La chronique
Une nouvelle fois, Luc Besson fait appel à l'un des éléments-clé de sa fidèle équipe pour composer la bande originale de sa nouvelle production, et, une nouvelle fois, Eric Serra délivre une partition bien davantage partie prenante du film (dans la mise en perspective et harmonie des différents belligérants du scénario) que simple illustration redondante des images.

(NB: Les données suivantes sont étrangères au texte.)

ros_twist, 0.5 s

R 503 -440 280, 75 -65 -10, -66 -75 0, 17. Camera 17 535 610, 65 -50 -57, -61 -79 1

Le quinquagénaire aura eu à gérer l'entièreté des 31 plages de l'album, puisque simplement « Soldier of Love », standard de Sade, aura été retenu en élément extérieur, et comme illustration du post-générique. De par le fait, on peut être à la fois subjugué et surpris par le parti-pris esthétique du compositeur, qui laisse une part belle aux orchestrations (« Banners of Freedom »), voire aux ondulations orientales (« Seytcha Seytcha »), en grille de lecture plus explicite quant à la dramaturgie dépeinte par le film, quitte à offrir en creux à quelques thèmes (« Rangoon Family Home ») le caractère paisible mais un peu hébété d'une musique new age.
On le comprendra : on est loin de l'Éric Serra passé maître en matière de rythmes qui s'entrechoquent sur un tempo synthétique. Ici, les larges nappes musicales prédominent, symbolisant à la fois la ténacité, la douceur, et la puissance induite d'une femme qui fait vaciller les dictatures. Ainsi, lorsque violoncelles et contrebasses incarnent l'âpreté d'un pouvoir politique à bout de souffle, les vents et flûtes identifient le combat sans cesse renouvelé d'une femme isolée mais pas seule, jusqu'à la proclamation de victoires resplendissantes, à grands renforts de cymbales.
Une musique de programme, certes, mais une partition assez riche et polymorphe pour se suffire à elle-même : la circonstance est assez rare pour mériter d'être soulignée.